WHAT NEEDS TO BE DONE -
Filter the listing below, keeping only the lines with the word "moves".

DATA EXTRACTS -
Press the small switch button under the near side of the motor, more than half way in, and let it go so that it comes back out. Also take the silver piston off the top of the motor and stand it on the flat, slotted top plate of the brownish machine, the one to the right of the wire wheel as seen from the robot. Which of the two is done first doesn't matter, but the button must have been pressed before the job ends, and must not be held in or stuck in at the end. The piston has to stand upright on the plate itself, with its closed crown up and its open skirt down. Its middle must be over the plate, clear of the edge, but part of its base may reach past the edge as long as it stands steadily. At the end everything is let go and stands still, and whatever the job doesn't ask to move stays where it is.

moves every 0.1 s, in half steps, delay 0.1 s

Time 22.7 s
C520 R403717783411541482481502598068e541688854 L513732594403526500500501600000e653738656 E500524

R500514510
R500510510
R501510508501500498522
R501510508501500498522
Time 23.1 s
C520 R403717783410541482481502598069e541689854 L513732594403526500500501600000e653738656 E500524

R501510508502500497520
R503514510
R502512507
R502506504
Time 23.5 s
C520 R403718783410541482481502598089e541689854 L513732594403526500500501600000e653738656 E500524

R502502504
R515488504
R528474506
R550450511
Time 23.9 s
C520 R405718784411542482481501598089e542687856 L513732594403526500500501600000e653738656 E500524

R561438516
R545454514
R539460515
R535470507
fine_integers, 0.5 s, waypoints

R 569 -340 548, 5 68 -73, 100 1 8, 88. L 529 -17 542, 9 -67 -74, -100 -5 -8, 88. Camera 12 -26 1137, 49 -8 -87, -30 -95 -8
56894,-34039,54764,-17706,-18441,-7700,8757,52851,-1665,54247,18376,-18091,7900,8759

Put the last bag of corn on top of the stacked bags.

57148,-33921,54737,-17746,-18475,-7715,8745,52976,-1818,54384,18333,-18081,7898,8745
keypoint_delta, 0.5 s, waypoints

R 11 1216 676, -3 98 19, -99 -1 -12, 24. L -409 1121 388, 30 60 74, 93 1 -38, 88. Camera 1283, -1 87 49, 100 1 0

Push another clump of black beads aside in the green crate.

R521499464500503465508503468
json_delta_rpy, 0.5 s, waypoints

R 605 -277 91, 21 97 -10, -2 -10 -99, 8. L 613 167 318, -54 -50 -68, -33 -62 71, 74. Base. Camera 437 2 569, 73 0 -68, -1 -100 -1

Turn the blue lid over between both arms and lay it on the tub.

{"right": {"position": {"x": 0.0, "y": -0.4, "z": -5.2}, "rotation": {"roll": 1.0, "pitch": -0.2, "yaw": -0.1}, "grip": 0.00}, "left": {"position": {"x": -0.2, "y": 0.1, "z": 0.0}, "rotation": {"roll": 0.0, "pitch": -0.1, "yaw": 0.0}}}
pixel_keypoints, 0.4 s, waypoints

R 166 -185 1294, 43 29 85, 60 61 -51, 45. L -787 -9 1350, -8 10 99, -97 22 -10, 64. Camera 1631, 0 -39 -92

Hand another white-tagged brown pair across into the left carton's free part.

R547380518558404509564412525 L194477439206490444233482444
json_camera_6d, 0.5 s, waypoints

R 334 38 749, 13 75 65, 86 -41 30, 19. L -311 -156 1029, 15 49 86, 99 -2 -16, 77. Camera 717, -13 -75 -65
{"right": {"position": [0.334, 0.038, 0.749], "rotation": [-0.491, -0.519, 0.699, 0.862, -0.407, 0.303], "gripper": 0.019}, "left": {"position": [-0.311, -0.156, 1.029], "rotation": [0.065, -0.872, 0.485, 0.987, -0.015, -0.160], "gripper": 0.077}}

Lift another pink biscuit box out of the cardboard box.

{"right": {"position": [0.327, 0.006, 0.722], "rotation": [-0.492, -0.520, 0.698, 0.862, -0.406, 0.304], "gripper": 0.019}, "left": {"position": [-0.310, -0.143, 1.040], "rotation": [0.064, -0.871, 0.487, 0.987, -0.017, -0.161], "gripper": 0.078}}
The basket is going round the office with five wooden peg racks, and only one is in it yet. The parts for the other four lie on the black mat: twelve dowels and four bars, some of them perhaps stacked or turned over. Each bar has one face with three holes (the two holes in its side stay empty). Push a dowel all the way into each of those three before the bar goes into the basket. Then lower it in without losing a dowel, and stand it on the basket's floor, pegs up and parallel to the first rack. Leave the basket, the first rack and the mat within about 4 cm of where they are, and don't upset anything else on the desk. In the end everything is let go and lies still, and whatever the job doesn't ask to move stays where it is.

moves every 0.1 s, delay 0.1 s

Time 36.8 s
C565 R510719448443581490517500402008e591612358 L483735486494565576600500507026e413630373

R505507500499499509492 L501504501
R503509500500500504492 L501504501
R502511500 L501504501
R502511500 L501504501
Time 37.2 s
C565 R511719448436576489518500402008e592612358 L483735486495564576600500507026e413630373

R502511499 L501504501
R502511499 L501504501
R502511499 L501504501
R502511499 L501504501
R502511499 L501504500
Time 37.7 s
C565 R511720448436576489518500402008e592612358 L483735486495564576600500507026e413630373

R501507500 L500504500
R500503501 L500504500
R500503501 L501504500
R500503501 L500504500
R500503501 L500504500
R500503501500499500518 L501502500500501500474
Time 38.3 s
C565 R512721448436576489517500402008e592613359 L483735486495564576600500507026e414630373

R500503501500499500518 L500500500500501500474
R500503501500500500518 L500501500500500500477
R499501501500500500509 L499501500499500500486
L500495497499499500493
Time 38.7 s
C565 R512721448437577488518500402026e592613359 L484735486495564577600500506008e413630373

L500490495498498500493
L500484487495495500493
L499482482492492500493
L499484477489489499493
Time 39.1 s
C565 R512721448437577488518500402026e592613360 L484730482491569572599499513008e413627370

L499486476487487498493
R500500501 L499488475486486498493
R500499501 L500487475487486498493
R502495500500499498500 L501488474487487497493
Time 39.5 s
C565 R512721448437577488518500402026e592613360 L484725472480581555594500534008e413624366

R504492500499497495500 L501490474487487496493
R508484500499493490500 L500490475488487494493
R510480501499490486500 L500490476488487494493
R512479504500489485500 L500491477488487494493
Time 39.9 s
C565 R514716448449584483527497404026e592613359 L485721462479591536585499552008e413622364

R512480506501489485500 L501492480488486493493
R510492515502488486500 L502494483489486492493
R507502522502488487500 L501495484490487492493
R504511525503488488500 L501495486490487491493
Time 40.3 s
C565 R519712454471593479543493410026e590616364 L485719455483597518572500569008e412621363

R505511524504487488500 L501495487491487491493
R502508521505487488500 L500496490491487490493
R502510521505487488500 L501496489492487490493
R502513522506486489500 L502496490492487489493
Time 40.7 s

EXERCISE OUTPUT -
moves every 0.1 s, in half steps, delay 0.1 s
moves every 0.1 s, delay 0.1 s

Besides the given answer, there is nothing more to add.